Bakanlığın açıkladığı ölüm oranlarına bakıldığında toplam ölümlerin yüzde 5'inin salgın kaynaklı olarak gerçekleştiğinin görüldüğüne işaret eden Yalçınkaya, "Günlük 50 civarı ölüm Covid-19 kaynaklı olarak açıklanıyor. Günlük ölüm sayısı 1200-1500 arasında. Ancak bu ölümlerin içerinde 150'ye yakını solununum yolu kaynaklı olarak görülüyor. Üstelik sahadan, hastane hastane gelen bilgiler de doğru sayının daha yüksek olduğunu gösteriyor. Bakan 100 bin testten günde 1500 vaka çıktığını söylüyor. Yüzde 2 bile değil. Ancak yine il düzeyinde açıklanan hastane hastane vakalara baktığımızda bundan çok daha yüksek bir orana ulaşıyoruz. Yapılan testlerde yüzde 20-30 pozitif orana ulaşan çok sayıda yer var" diye konuştu.

'Sağlık emekçilerinin sağlıklı kalma şansı kalmadı'

Ankara'da salgın başından bu yana 3 bin sağlık emekçisinin enfekte olduğunu, son bir haftada buna 100 sağlık emekçisinin eklendiğini vurgulayan Yalçınkaya, sözlerini şöyle sürdürdü:

Sağlık emekçileri için sağlıklı kalma şansa kalmamış durumda. Bunun en büyük nedeni yaygın test yapılmaması.

Artan vakalar da dikkate alınarak kronik rahatsızlığı bulunan tüm sağlık emekçilerinin idari izinli sayılması gerekiyor.

Bakanlık vaka ve ölüm oranları açıklarken gösterdiği eforu bir an önce sağlık emekçilerini ve halkı korumak için harcamaya başlamalı..

Günde 30 sağlık emekçisinin salgına yakalandığı bir ortamda sağlık emekçilerinin tüm taleplerine kulak tıkanıyor, sus payı diye performans deniyor.  Biz önce yaşam hakkı istiyoruz.

'Hastanelerin durumu hem sağlık emekçileri hem de hastalar için riskli'

Hastanelerin durumu hem sağlık çalışanları hem de hastalar için riskli. Sağlık emekçilerinin enfekte olması bakanlık tarafından umursanmıyor bile. Ancak sağlık emekçileri her gün vakalarla yakın temas halinde, ötesinde meslektaşlarıyla iş gereği yakın temas halinde. Sağlık emekçilerine yaygın test talebinin kabul edilmemesi aynı zamanda halkın salgına yakalanmasına da neden oluyor. 
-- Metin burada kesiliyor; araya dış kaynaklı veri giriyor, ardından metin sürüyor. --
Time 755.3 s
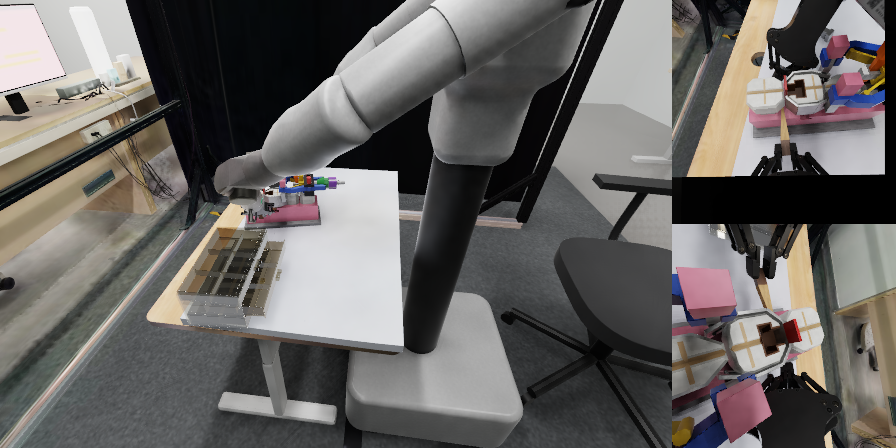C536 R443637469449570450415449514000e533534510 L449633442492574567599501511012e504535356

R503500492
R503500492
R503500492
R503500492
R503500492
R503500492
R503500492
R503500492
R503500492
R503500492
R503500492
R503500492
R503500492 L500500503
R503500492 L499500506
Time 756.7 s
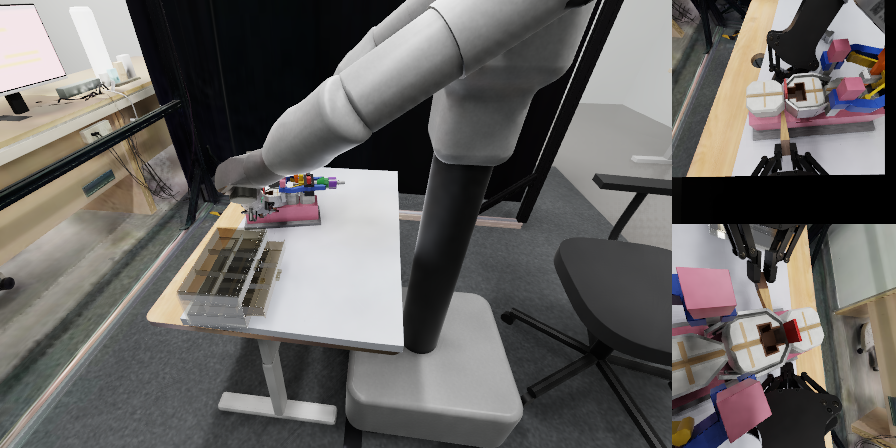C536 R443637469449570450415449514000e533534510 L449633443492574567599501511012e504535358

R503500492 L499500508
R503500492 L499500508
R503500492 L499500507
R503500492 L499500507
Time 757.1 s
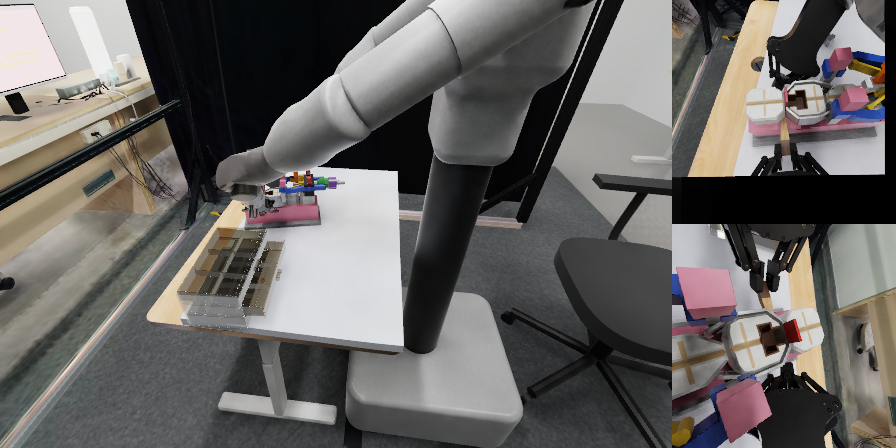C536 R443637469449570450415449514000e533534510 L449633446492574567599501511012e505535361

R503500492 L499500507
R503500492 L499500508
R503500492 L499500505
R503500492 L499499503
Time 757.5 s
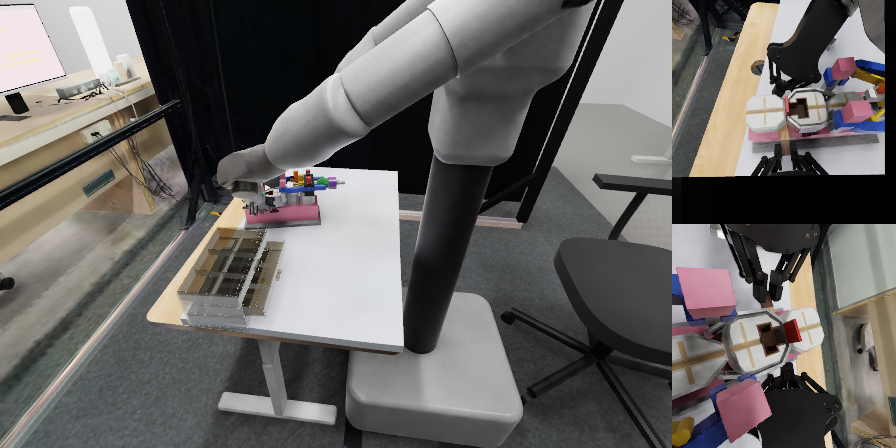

Toplum sağlığı korunmak isteniyorsa sağlık emekçilerinin sağlığı korunmalı. Bu yapılmadığı için vakalar gün geçtikçe artıyor.

Sağlık emekçileri robot değil, bunun görülmesi gerekiyor.
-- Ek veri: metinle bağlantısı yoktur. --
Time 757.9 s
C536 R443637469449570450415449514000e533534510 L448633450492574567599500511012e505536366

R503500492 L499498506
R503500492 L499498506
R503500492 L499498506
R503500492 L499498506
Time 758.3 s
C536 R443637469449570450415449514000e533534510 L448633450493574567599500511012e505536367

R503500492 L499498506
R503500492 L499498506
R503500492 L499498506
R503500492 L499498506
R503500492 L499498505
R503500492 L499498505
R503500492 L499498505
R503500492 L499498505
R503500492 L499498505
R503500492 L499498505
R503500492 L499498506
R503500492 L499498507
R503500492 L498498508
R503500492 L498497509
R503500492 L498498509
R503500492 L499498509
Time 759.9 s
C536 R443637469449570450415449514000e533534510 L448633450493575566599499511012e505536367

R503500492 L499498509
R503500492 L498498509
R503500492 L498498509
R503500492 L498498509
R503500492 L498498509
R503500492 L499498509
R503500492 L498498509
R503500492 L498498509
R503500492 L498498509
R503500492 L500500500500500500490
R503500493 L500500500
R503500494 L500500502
Sağlık emekçisinin servis, yemek ve kreş taleplerine yanıt vermezseniz salgını önleme şansınız yok.

Biz her şeyden önce toplum doğru yönlendirilsin, bilgilendirilsin istiyoruz. Toplumdan gerçekler gizlenerek salgınla mücadele edilmez, aksine bu mücadeleye zarar verilir. 

Sağlıkçı arkadaşımız evinde eşine sarılıyor, eşi pozitif olunca kendisi temaslı bile sayılmıyor, test yapılmıyor. Salgına yakalandığında 7. Gün işe çağrılıyor, 14 gün karantinası bile uygulanmıyor. Bu sadece sağlıkçıların değil tüm halkın sağlığını riske atıyor, sağlıkçıları vakaların odağı yapıyor.

Sağlıkçılar robotlaştırılıyor, üstelik ölüyoruz... Biz insan değil miyiz? Toplumdaki herkes için ne kadar tehlike varsa, sağlıkçılar için de o kadar tehlike var. Üstelik bu tehlike halkın da sağlığını riske atıyor.